Question

How do you differentiate $({x^2})(\sin x)?$

Answer 1

Hint: In these types of questions, we need to use the formula of product rule which is given below as: $f'(x) = g'(x)h(x) + h'(x)g(x)$ . Find each and every term of the formula and put the values in it and get the solution as we require.

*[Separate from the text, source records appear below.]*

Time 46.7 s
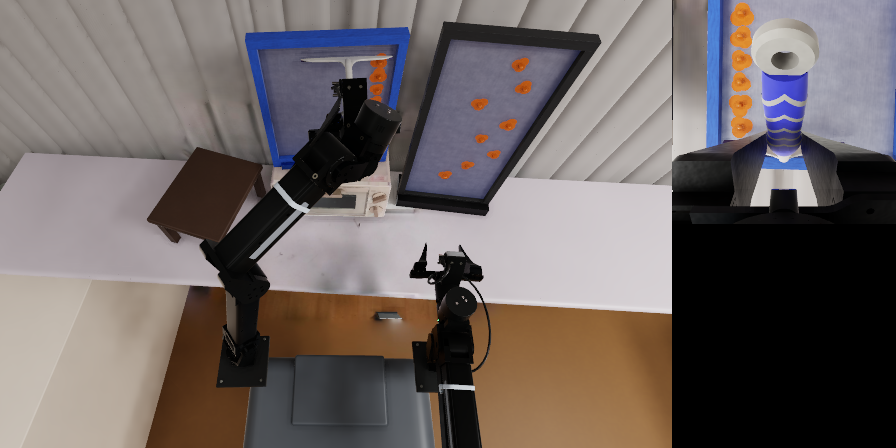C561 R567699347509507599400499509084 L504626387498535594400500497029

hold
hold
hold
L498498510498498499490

Formula used: 1) Product rule: $f'(x) = g'(x)h(x) + h'(x)g(x)$
2) $\dfrac{{d({x^n})}}{{dx}} = n{x^{n - 1}}$
3) $\dfrac{{d(\sin x)}}{{dx}} = \cos x$

Complete step-by-step solution:
We have given an expression as below:
We can consider the given function to be $f(x)$ .
Let $f(x) = ({x^2})(\sin x)$
Now, we need to define given function in the form of two new functions as $g\left( x \right)$ and $h\left( x \right)$
So, we get the following expression:
Then, $f(x) = g(x) \times h(x)$
The formula for the derivative of this function is product rule and it is mentioned below:
$f'(x) = (g'(x) \times h(x)) + (h'(x) \times g(x))......(A)$
The derivative of $g(x)$ or ${x^2}$ is equal to $g'(x) = 2 \times {x^{2 - 1}} = 2x.........(1)$ Using the formula $(2)$
The derivative of $h(x)$ or $\sin x$
$h'(x) = \cos x..........(2)$ …. Using the formula $(3)$
Applying the product rule:
$f'(x) = (g'(x) \times h(x)) + (h'(x) \times g(x))$
Putting the values we are getting in the equations $(1)$ and $(2)$ in the equation $(A)$ we can have,
$f'(x) = (2x(\sin x)) + ({x^2}(\cos x))$
Solve the brackets by multiplying the terms we get,
$f'(x) = 2x\sin x + {x^2}\cos x$
Hence, the derivative of $y = ({x^2})(\sin x)$
$\dfrac{{dy}}{{dx}} = $$y' = 2x\sin x + {x^2}\cos x$
Therefore, we differentiated the given function which we required.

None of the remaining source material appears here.